Как сильно он не любил! Как навсегда… Если и через десять лет (старательный потомок может попытаться определить дату, покопавшись в истории ширпотреба…) Левино сердце ныло какою-то тошною тоскою при виде невинных предметов, впервые встреченных им почему-то именно у Альбины, как-то: род цветастых тапочек с вдетой в них резинкою, так мягко облегавших ее ногу, или предмет того же рода — „подследник“ — невидимый носочек, „дефицит“ своего времени, — все вещи, казалось бы, даже трогательные… Но и на „дефицит“ более поздний, к Альбине уже не имевший отношения, — на модный складной зонтик — перенеслась ни с того ни с сего Левина ненависть. Все это сжималось, съеживалось, сворачивалось — без ноги, без дождя… Образ бесформенности, невыносимый тлен… Торопливо сдернутые с ноги, покинутые на полу, тапки эти неоправданно сжимались, как его сердце, и пугали, как Альбина своею нагою покорностью. И впоследствии самое очаровательное существо могло погибнуть в Левиных глазах от одной лишь принадлежности ей подобной вещи.
Лева старался видеться с Альбиной все реже, но оскорблять ее чувство все же не мог: слишком, ему казалось, знает он, что она испытывает, как страдает, и когда не видел ее, до некоторой степени начинал сочувствовать ей (может, издали, неконкретно — такое страдание все-таки лестно нам?..). Так он виделся с нею все реже, из чисто христианских побуждений освежая ее раны. Но однажды-таки решился на последний разговор.
Они встретились на каком-то углу и молча дошли до ее дома. Он — не решаясь, она — боясь. К ней Лева отказался подняться. Вышло, что он ее только проводил. Ей надо было еще что-то Леве сказать. „Что?“ — спросил Лева. „Не здесь“. — „К тебе я не пойду“, — сказал Лева, представив себе тихо исчезающую в сумраке маму, успевающую „почти не посмотреть“ Леве в глаза. Альбина воспользовалась случаем взять Леву под руку и повела его неподалеку в скверик.
Там они сидели молча, будто уже сидели, когда туда пришли… Небо сквозило в поредевшей листве, было преждевременно холодно, стыли руки. Это был такой первый осенний холод, до пальто и перчаток… Этими-то озябшими руками Альбина расправляла на колене слетевший к ней кленовый лист. Лева позволил себе разозлиться, приняв это за кокетство. Кокетство — не было привилегией слишком хорошо воспитанной, своей Альбины. Оно ей не шло, было жалким. Лева был несправедлив к Альбине: она на самом деле была занята листом: чтобы ненароком не заглянуть Леве в глаза, не прочесть в них…

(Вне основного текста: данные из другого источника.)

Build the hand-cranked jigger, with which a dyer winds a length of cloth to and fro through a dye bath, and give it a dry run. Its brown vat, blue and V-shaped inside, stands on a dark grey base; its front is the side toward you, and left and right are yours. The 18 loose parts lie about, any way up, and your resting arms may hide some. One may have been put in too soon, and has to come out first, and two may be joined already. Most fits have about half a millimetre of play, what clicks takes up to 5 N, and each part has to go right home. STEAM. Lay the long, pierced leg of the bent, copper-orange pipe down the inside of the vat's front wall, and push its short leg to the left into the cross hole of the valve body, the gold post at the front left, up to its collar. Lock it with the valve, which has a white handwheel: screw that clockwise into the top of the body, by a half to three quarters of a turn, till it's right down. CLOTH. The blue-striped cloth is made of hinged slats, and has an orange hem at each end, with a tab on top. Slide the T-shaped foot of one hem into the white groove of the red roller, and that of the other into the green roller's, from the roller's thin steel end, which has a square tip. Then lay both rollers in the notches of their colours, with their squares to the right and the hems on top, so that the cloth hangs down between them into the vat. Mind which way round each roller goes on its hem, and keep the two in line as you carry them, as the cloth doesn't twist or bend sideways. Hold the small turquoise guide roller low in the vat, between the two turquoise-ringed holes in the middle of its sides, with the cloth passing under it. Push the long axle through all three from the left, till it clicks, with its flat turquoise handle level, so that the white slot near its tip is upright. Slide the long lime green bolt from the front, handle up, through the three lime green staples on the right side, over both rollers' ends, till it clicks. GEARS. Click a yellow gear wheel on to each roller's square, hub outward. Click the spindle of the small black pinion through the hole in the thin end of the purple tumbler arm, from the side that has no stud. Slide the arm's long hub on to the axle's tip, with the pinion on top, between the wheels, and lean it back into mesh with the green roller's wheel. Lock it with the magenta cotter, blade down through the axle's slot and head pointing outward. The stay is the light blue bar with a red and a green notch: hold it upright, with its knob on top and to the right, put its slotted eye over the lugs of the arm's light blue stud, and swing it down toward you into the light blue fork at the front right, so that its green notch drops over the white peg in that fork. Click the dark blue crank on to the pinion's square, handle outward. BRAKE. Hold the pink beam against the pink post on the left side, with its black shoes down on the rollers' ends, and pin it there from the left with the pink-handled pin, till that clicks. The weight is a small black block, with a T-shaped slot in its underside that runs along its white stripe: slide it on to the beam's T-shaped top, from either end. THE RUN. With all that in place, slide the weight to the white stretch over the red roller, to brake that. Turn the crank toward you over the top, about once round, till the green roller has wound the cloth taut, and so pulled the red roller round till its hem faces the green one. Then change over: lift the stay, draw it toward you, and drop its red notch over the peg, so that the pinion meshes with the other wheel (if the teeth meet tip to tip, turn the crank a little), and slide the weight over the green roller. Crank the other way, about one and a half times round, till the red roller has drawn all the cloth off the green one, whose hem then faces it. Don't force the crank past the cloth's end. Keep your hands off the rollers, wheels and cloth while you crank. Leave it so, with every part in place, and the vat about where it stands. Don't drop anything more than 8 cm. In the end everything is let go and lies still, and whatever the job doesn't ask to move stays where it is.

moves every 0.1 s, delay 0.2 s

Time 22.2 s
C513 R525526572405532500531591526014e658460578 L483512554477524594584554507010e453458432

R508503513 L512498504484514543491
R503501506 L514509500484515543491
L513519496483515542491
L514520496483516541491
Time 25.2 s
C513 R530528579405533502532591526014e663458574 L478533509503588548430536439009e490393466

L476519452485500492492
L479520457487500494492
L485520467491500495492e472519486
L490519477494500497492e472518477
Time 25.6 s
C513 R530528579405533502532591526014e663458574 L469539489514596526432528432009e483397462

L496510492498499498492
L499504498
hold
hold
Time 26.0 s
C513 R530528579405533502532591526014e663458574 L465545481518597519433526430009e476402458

„Ну так что?“, — сказал Лева, разозлившись. Большая одна капля упала на лист. Тут Лева опять ощутил всю ее муку в себе, мечущейся в его чужой душе, и не вынес ее… Зажмурился — и сказал. Она молчала. Лева не вынес паузы и еще довольно долго говорил, обмазывая пилюлю таким признанием ее достоинств, что от этих ледяных комплиментов Альбина застыла окончательно, капелька повисла на ее носу… „Но ведь ты — мой, мой!..“ — отчаянно воскликнула она и увидела, что смотрел он ей — на кончик носа, на каплю… Она не засуетилась, не смутилась, а смахнула ее и сказала каменно: „Ну что ж, прощай“. — „Ты пойми…“ — начал Лева и не продолжил. „Иди“. Лева почувствовал какой-то холодный укол, будто с другой стороны сердца, с которой никогда не ощущал боли, будто его сердце, как Луна, имело обратную сторону, понял, почти с разочарованием, что достиг своей цели, что — не кажется, а — все. (В этом и мужское сердце элементарно, как женское.) Он понял, что должен встать и уйти, что ее право, чтобы он ушел, ее последняя (единственная за все их время) привилегия, какой она воспользовалась. Тут Лева наконец увидел, что Альбина — красива, высокая шея… что она могла бы быть желанна и любима, но почему-то опять не сейчас, а тем, отдаленным Левой, который так щедро не любил ее, именно тем, а не этим, все еще сидящим рядом, все еще не уходящим и почти любящим ее. Да, он мог бы любить ее, она могла быть его женой. (Ему представилась ее квартира, открытые двери, мелькнул в сумраке и запахнулся халатик, тоненькая кофейная чашечка в руке…) „Я не люблю тебя больше“, — сказала Альбина.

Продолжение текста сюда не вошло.